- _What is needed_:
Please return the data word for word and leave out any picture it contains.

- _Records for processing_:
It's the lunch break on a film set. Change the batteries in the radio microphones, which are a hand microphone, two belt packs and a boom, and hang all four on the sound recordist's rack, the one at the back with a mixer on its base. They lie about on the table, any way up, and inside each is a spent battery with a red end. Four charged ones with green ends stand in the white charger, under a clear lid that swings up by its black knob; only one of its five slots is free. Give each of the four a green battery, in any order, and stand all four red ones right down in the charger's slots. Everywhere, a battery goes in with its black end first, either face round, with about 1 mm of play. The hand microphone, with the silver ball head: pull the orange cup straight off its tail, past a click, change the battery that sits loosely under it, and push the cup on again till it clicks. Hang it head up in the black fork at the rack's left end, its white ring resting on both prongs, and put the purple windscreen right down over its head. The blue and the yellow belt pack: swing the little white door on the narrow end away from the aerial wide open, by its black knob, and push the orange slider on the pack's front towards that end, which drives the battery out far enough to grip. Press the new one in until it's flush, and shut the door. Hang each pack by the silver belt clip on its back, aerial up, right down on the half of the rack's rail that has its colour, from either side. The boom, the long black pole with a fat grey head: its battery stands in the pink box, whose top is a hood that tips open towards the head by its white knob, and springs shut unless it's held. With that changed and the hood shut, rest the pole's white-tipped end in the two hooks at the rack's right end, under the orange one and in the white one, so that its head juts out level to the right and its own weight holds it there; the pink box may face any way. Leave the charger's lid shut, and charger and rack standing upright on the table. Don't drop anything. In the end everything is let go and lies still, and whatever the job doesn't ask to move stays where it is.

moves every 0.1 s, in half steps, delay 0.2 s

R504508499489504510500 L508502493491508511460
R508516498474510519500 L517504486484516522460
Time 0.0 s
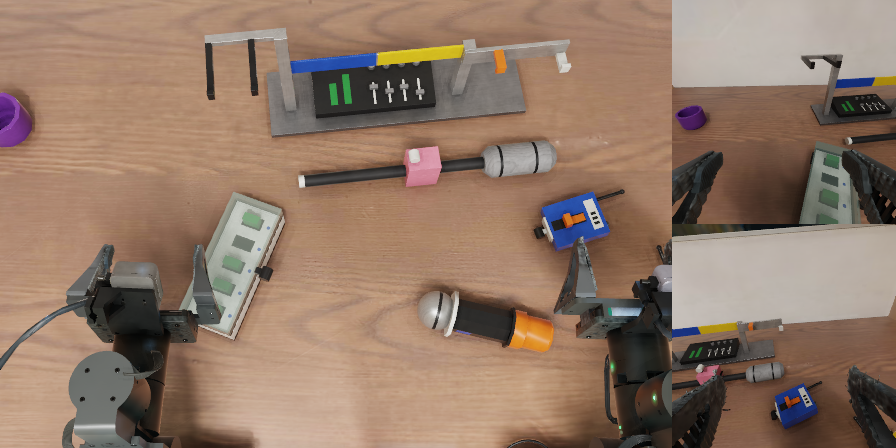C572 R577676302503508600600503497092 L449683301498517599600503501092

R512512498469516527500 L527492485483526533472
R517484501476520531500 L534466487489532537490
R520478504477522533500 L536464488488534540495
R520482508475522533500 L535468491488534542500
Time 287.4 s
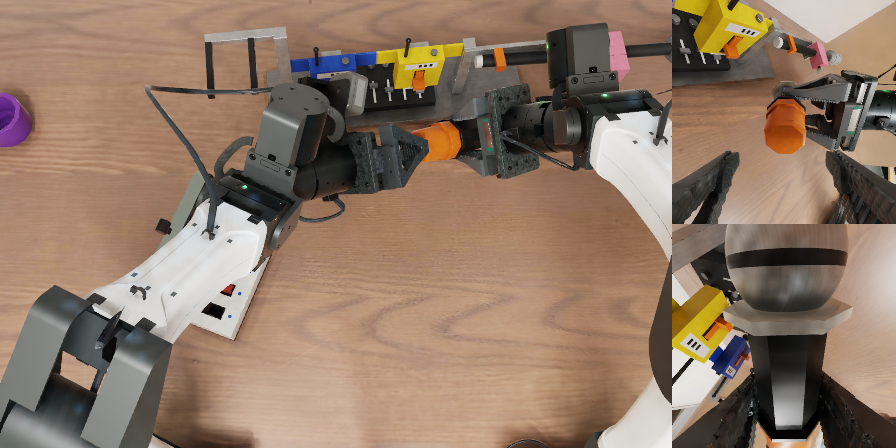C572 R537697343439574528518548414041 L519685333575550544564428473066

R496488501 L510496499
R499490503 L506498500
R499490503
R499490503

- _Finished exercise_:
It's the lunch break on a film set. Change the batteries in the radio microphones, which are a hand microphone, two belt packs and a boom, and hang all four on the sound recordist's rack, the one at the back with a mixer on its base. They lie about on the table, any way up, and inside each is a spent battery with a red end. Four charged ones with green ends stand in the white charger, under a clear lid that swings up by its black knob; only one of its five slots is free. Give each of the four a green battery, in any order, and stand all four red ones right down in the charger's slots. Everywhere, a battery goes in with its black end first, either face round, with about 1 mm of play. The hand microphone, with the silver ball head: pull the orange cup straight off its tail, past a click, change the battery that sits loosely under it, and push the cup on again till it clicks. Hang it head up in the black fork at the rack's left end, its white ring resting on both prongs, and put the purple windscreen right down over its head. The blue and the yellow belt pack: swing the little white door on the narrow end away from the aerial wide open, by its black knob, and push the orange slider on the pack's front towards that end, which drives the battery out far enough to grip. Press the new one in until it's flush, and shut the door. Hang each pack by the silver belt clip on its back, aerial up, right down on the half of the rack's rail that has its colour, from either side. The boom, the long black pole with a fat grey head: its battery stands in the pink box, whose top is a hood that tips open towards the head by its white knob, and springs shut unless it's held. With that changed and the hood shut, rest the pole's white-tipped end in the two hooks at the rack's right end, under the orange one and in the white one, so that its head juts out level to the right and its own weight holds it there; the pink box may face any way. Leave the charger's lid shut, and charger and rack standing upright on the table. Don't drop anything. In the end everything is let go and lies still, and whatever the job doesn't ask to move stays where it is.

moves every 0.1 s, in half steps, delay 0.2 s

R504508499489504510500 L508502493491508511460
R508516498474510519500 L517504486484516522460
Time 0.0 s
C572 R577676302503508600600503497092 L449683301498517599600503501092

R512512498469516527500 L527492485483526533472
R517484501476520531500 L534466487489532537490
R520478504477522533500 L536464488488534540495
R520482508475522533500 L535468491488534542500
Time 287.4 s
C572 R537697343439574528518548414041 L519685333575550544564428473066

R496488501 L510496499
R499490503 L506498500
R499490503
R499490503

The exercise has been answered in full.